Is there support for loading a sharded gguf file ?
Is your feature request related to a problem? Please describe. Inquiring whether this project supports loading a "sharded" gguf model file ? The llama cpp project appears to add tooling for splitting gguf files into pieces (more here). Was curious of the this project supports loading gguf files in that format since I didn't see any mention of it in the documentation or issues.
If it is supported, could you point me to the documentation on this or provide a code example ? If not, perhaps this feature could be added ?
@jharonfe I haven't tested it personally but according to the linked discussion it's automatically detected by llama_load_model_from_file which llama-cpp-python uses.

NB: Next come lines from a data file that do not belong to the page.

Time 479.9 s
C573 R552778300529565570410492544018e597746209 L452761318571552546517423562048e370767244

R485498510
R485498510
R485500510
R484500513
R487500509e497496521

One caveat is that this probably doesn't work with .from_pretrained yet because that method looks for a single file to pull via the huggingface_hub library. I think adding an option like additional_files there would be good, I'll look into it.
One thing that would help is a link to a small model that's been split and uploaded, preferrably <7b.

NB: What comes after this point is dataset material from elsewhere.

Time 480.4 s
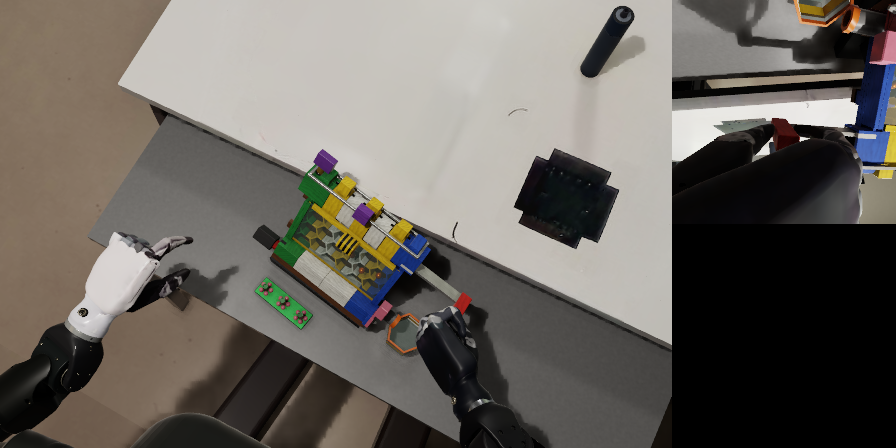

I tested this using the latest version, 0.2.61, and the model appears to load correctly. Thanks for the feedback on this.
I just hit this issue today. I had tried using a wild card to specify all of the files, but then had it complain about seeing multiple files. An option like additional_files would be a nice quality of life change.

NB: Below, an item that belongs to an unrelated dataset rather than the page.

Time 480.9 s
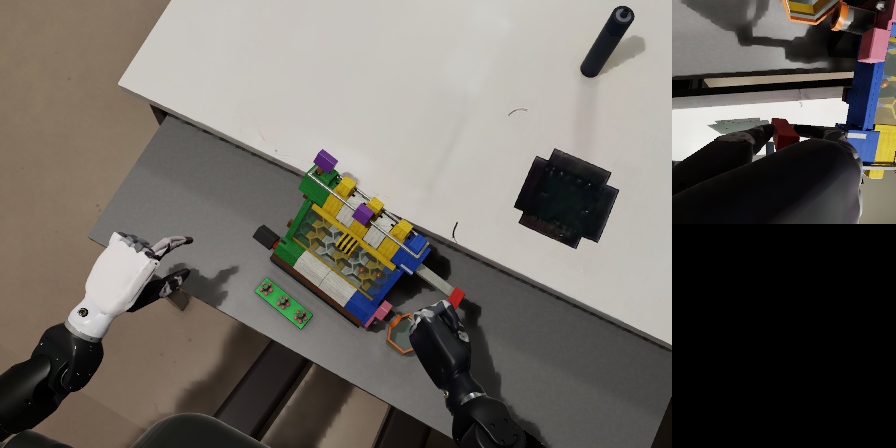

Prototype: https://github.com/abetlen/llama-cpp-python/commit/0e67a832bdda3d7e73cbcb162e93d5455503ca57 Will test and open PR if it works.
PR opened: https://github.com/abetlen/llama-cpp-python/pull/1457
i would appreciate this feature! currently, i do something very hacky like below and it works (once all files are downloaded), but it's pretty clunky
from llama_cpp import Llama
for i in range(1, 6+1): # assuming the shards are split into 6
try:
llm = Llama.from_pretrained(
repo_id="MaziyarPanahi/Llama-3-70B-Instruct-DPO-v0.4-GGUF",
filename=f"*IQ4_XS-{i:05d}*",
verbose=True,
n_gpu_layers=-1,
)
except:
pass
i would appreciate this feature! currently, i do something very hacky like below and it works (once all files are downloaded), but it's pretty clunky
Well, my PR has been sitting there for a month now. You might try editing the code additions in yourself to get rid of the jank.